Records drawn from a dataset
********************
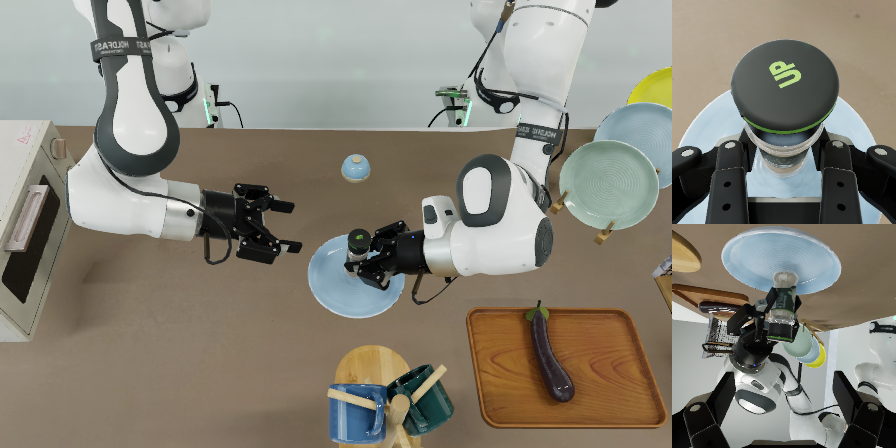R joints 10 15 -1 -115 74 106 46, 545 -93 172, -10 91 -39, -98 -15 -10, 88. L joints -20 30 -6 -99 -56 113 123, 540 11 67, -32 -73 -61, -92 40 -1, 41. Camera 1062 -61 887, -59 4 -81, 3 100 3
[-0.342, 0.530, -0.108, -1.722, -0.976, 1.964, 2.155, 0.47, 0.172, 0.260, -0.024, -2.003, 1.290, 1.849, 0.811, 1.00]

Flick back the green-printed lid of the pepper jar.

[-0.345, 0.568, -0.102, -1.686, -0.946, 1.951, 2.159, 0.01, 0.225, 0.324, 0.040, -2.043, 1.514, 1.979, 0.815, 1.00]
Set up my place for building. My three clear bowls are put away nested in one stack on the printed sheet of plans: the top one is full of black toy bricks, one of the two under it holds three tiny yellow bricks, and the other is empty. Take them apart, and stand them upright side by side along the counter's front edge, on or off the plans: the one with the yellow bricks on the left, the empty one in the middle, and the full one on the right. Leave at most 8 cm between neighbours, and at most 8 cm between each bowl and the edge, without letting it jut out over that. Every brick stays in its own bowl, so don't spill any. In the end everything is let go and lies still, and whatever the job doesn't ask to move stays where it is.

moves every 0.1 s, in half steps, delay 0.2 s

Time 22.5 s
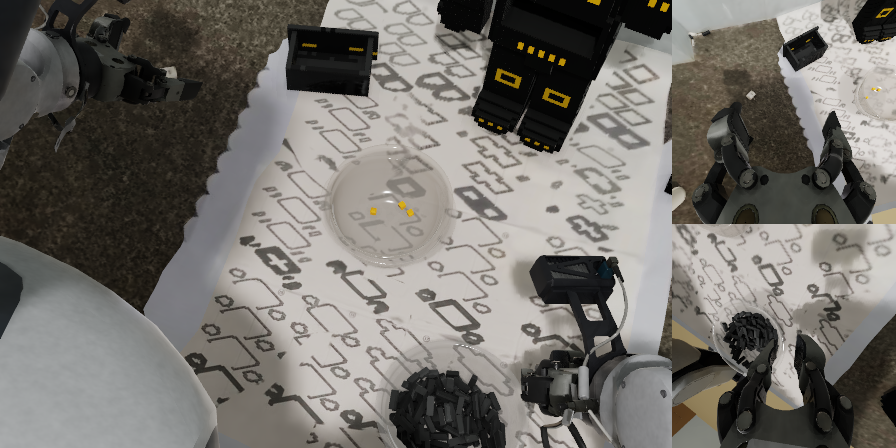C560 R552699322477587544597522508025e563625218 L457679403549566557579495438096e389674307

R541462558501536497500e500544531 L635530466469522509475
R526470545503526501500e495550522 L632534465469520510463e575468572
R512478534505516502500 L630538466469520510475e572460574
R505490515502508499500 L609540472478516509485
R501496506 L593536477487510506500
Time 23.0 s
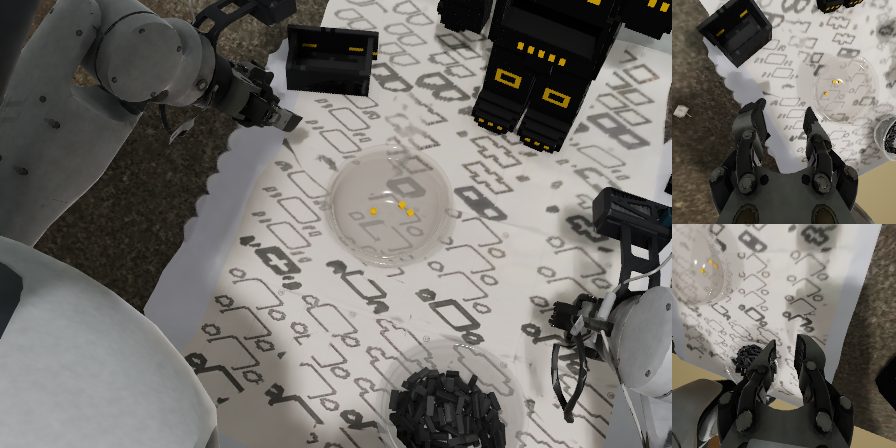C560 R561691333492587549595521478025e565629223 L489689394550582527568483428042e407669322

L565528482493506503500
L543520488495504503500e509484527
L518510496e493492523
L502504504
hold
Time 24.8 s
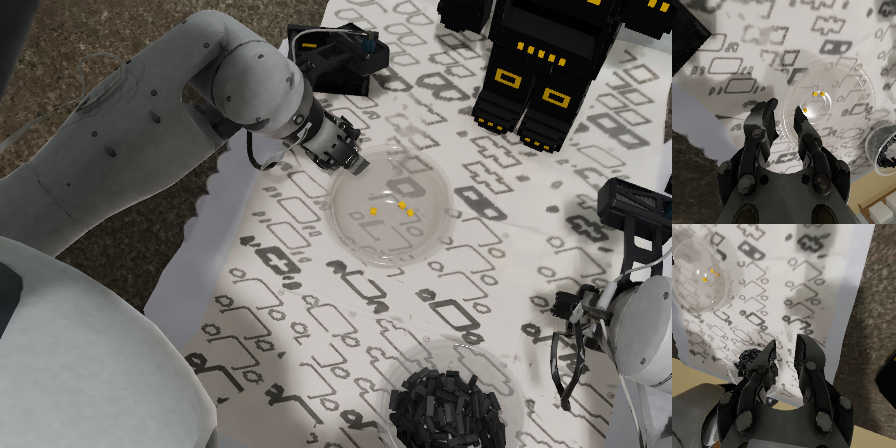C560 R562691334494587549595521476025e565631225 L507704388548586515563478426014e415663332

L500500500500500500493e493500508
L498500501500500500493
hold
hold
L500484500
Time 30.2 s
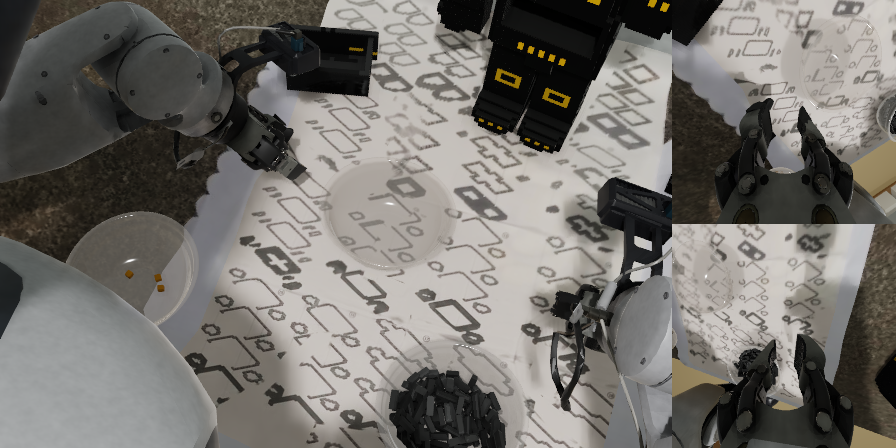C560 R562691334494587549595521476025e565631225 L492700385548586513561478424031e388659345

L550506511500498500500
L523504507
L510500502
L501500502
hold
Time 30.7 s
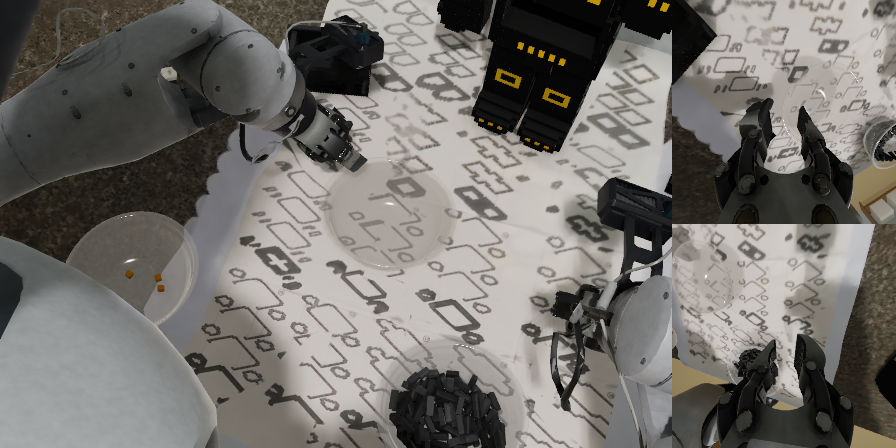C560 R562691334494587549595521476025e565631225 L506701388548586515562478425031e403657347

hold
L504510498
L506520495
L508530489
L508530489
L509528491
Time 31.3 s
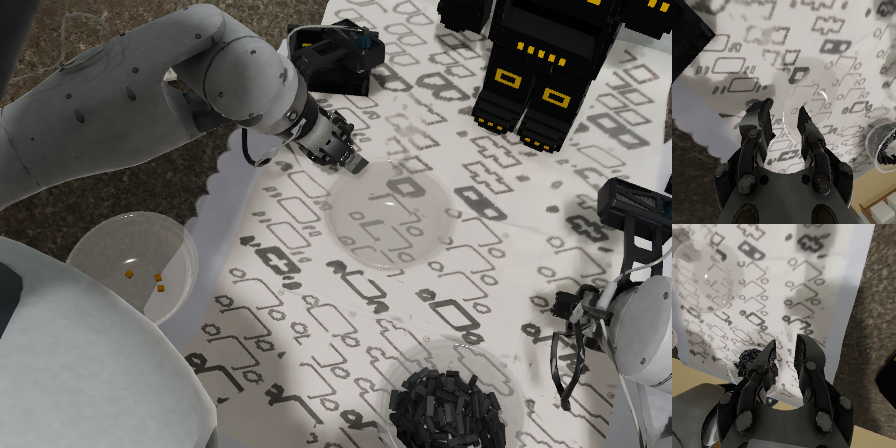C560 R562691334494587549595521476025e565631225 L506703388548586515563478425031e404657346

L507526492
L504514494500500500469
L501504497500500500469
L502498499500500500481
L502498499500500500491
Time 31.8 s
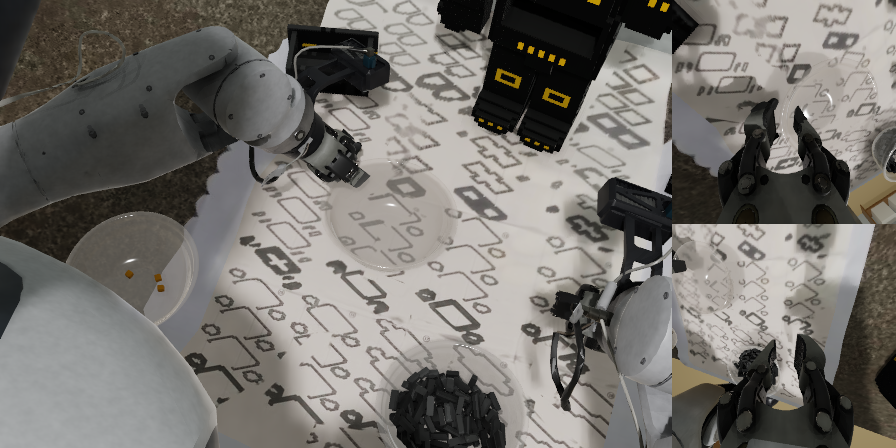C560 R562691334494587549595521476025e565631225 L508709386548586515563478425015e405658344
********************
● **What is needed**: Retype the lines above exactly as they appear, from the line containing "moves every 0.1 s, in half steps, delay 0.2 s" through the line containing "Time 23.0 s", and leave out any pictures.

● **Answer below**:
moves every 0.1 s, in half steps, delay 0.2 s

Time 22.5 s
C560 R552699322477587544597522508025e563625218 L457679403549566557579495438096e389674307

R541462558501536497500e500544531 L635530466469522509475
R526470545503526501500e495550522 L632534465469520510463e575468572
R512478534505516502500 L630538466469520510475e572460574
R505490515502508499500 L609540472478516509485
R501496506 L593536477487510506500
Time 23.0 s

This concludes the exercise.